Practically, the Progressive Left and the MAGA Right share some tactics to advance their objectives. One instance: both try to limit free speech or free press to approved content. The Progressive Left, notably on the campuses, is known for a “cancel culture,” whereby speakers of unfashionable or unpopular ideas are not invited or are disinvited, or are heckled; professors or students expressing such ideas in class or in publications are harassed; speech codes are imposed; “safe spaces” are established, and alleged offenders of group-identity standards of acceptable speech or conduct are denied due process in pseudo-judicial hearings. The MAGA Right is equally known for a “cancel culture” of its own, in its efforts to ban books from school or public libraries, to revise curriculums to serve its political ideologies, and to regulate what teachers can discuss, sometimes even in their off-duty communications.
Such parallels point to similar motivations and dispositions. Both the Progressive Left and the MAGA Right seek to impose standards of speech and conduct according to their political ideologies; they do not tolerate dissent or permit discussions of these standards. Both demand a purity of allegiance and conformity in dogma in all particulars. Both regard or define those who disagree with them as variously ignorant or immoral, even evil. The result is personal antagonisms within both camps and between them, which antagonisms make reasonable discussion of basic policy issues difficult, if not impossible.
In today’s political climate, hard-core Progressives and die-hard MAGAs are unlikely to moderate their stances. Extremists on both the Progressive Left and the MAGA Right will continue to place paramount value on group identity based on biological or birthright conditions.
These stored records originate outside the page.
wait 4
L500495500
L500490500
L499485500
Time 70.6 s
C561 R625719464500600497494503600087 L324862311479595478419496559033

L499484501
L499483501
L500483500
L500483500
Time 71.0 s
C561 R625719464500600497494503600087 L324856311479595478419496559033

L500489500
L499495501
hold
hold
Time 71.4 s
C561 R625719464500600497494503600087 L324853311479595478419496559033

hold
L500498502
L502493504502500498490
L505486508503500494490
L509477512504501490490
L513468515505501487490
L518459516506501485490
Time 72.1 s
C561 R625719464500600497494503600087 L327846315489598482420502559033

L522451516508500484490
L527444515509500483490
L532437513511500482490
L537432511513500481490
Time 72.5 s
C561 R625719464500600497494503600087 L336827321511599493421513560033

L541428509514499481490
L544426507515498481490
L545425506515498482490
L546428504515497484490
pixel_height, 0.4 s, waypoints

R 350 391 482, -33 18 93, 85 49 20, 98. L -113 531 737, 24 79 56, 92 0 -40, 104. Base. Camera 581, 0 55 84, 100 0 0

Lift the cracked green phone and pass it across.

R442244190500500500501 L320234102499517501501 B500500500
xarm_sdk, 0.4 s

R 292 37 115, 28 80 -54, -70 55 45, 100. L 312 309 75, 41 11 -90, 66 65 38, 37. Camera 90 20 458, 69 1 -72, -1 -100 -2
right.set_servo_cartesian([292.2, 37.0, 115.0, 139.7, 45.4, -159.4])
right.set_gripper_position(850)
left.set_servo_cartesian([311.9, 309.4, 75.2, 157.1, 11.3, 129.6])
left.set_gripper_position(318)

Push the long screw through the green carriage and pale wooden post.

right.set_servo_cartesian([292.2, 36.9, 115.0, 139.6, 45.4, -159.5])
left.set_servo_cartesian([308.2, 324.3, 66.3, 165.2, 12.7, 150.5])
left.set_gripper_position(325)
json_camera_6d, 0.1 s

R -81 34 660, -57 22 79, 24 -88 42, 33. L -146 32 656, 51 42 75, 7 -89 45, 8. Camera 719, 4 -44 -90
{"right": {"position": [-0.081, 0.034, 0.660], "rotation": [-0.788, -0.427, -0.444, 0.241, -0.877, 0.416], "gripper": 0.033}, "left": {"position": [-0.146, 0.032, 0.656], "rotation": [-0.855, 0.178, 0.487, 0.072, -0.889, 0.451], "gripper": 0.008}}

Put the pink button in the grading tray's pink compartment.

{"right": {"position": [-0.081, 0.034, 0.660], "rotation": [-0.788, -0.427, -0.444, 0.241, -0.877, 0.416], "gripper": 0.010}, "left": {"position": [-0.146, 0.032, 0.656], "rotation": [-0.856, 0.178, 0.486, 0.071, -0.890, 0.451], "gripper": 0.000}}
Meanwhile, Liberal moderates of the center-left and center-right need to transcend these innate or inherited factors to unite to preserve democratic principles and values. As centrists, they should promote the common humanity and respect the individuality of each of us. The best that can be hoped for is that reasonable, resolute moderates in the middle, people who are aware of the dangers of identity politics and support America’s constitutional democracy suited to a pluralistic society, will have their chance in 2024.